M Squared Lasers, a quantum and photonics company in Glasgow, received £12.5m investment from the Scottish National Investment Bank in November 2020. It’s first investment.

 The Bank has now committed over £500 million of investment to 31 businesses and projects, bringing alongside it more than £800 million of investment from third parties.

In fact, research last year showed that equity investment into Scottish businesses reached a record £953 million, that was an increase of 26% from 2021.

A strong and vibrant technology sector can do much to help us manage the challenges as well that we are facing now and in the future.

So these sectors generate high value employment and high wages.

And more tax revenues.

And they are export driven.

Many tech sectors pay well above the national average.

The photonics sector, for example, has an average employee GVA of £89,000 thousand.

And it’s important for us all in this chamber today as I draw to a conclusion, to remember the ultimate point of all this.

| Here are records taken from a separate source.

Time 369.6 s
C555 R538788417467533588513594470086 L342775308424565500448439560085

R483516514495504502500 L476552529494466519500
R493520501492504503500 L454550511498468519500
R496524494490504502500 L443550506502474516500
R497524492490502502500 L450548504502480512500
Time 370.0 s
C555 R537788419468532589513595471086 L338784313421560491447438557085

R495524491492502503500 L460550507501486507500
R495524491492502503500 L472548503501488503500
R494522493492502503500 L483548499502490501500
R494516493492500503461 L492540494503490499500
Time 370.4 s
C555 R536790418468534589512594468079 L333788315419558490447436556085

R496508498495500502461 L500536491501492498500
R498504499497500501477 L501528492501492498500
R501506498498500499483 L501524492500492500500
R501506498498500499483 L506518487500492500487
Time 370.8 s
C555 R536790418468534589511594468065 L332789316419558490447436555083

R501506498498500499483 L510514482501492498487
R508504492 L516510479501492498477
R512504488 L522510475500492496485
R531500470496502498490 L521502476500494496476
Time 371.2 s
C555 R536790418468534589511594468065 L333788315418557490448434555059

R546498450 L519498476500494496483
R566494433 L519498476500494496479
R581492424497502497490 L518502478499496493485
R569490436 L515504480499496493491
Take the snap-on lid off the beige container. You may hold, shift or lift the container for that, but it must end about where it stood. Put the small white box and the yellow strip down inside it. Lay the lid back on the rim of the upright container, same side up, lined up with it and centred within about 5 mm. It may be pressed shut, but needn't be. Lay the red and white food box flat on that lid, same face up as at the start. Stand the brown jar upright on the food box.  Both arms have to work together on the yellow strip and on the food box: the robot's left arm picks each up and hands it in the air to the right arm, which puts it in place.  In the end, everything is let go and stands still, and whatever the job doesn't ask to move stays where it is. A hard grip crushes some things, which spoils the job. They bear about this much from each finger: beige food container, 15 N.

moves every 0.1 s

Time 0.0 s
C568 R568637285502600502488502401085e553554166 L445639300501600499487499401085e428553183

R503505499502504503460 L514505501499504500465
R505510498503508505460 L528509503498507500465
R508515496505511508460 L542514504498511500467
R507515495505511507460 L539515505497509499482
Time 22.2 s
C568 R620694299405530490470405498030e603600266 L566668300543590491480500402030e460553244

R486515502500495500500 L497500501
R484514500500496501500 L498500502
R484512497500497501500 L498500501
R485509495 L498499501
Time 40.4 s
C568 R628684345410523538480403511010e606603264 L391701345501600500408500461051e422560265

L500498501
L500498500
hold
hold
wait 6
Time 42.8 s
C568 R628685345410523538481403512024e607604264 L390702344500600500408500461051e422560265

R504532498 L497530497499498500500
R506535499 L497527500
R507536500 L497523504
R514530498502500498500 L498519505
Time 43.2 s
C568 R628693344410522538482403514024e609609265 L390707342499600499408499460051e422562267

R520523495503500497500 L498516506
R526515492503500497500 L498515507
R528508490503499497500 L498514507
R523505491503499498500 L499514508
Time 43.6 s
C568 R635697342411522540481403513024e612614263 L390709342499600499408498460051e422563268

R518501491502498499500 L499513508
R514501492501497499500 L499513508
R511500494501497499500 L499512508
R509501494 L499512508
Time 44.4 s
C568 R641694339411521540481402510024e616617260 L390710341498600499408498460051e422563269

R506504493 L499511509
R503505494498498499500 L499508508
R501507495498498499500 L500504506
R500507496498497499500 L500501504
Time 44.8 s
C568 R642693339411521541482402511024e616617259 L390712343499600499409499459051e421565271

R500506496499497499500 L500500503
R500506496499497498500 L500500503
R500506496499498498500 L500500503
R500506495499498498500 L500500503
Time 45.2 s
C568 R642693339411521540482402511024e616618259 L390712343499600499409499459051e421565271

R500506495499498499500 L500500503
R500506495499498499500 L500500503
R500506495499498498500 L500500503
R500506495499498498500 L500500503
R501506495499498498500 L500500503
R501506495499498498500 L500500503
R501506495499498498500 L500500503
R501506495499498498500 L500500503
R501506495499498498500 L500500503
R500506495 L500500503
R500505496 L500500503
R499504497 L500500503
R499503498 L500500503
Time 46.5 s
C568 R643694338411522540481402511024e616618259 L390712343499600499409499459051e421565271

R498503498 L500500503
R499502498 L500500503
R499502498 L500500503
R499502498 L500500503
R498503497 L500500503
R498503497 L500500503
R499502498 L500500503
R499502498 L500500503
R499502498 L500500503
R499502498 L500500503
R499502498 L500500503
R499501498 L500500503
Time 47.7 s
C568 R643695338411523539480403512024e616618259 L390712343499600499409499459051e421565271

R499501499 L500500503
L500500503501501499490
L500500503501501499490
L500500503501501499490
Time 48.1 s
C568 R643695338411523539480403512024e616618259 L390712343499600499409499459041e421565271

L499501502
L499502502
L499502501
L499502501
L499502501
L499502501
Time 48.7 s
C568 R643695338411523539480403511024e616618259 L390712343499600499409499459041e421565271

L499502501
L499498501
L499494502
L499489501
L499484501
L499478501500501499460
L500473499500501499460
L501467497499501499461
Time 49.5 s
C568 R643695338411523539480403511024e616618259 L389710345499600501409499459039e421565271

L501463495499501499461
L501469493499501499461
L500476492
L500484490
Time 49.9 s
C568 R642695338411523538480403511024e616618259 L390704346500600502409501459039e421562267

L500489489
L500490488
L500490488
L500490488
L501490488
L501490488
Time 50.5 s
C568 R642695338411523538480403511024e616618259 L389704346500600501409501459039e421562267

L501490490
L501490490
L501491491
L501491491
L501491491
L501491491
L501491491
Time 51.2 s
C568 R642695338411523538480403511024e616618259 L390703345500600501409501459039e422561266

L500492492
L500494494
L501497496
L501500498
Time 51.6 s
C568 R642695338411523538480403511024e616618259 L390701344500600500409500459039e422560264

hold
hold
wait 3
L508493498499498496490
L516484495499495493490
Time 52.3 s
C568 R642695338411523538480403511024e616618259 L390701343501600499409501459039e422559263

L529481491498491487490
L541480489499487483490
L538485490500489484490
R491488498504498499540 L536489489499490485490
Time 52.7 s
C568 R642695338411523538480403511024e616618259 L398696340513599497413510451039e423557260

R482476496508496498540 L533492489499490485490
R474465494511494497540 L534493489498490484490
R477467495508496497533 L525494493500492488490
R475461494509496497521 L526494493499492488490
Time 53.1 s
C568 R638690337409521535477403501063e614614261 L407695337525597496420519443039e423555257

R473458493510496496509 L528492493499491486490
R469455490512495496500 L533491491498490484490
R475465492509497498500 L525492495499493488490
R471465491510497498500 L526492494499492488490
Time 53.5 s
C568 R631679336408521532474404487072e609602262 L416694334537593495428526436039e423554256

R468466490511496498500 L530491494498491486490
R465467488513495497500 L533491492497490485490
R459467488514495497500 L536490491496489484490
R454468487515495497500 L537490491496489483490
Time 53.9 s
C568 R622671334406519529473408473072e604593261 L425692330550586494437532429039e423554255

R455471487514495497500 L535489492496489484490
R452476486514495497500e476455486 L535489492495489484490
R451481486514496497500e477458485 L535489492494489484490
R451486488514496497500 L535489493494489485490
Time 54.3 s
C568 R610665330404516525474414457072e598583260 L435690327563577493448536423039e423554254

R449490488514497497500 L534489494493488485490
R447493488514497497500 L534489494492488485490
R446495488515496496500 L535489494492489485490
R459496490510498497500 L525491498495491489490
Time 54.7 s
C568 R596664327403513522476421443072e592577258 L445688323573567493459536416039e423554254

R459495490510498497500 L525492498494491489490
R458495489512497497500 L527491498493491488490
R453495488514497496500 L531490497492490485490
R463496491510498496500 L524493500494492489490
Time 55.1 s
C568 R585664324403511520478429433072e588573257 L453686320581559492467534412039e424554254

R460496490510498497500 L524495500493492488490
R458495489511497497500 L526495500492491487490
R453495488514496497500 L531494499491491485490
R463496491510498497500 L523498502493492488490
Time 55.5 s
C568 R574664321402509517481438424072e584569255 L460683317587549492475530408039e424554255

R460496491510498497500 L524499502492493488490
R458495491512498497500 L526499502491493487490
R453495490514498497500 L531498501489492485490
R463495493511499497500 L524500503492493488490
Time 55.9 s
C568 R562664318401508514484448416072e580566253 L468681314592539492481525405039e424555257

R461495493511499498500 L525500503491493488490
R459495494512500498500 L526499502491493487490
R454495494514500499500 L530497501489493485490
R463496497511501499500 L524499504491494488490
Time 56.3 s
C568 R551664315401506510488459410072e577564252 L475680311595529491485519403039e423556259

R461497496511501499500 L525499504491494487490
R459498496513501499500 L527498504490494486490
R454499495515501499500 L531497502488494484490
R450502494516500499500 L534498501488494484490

Technology can improve our quality of life, save our planet and support humankind.

It can keep us secure, protecting vital systems and services from attacks.

We’re producing agri tech, climate tech, cleantech, education tech and so much else.

And much of the emerging new technologies to help the public sector and public good are emerging through our successful CivTech programme as well.

So in conclusion Deputy Presiding Officer, to ensure Scotland’s high-tech industries are equipped to meet future challenges, the Scottish Government will

  • continue to invest in digital and enabling infrastructure
  • we will work with business to develop a Green Industrial Strategy
  • we are going to convene the industries to come together to understand how we can better support and drive collaboration between these high tech industries
  • we want to explore the appointment of ambassadors for instance for each of these high-tech industries
  • we want to promote Scotland’s position as a science and technology nation

It’s 25 years since the opening of this Parliament. We have witnessed enormous changes in that time.

And 25 years from now the world won’t be the same as it is today.

But Scotland is in a position of strength.

And Scotland can be, and if we play to our advantages, will be, a hub of world class science and technology and I urge Parliament to support the motion.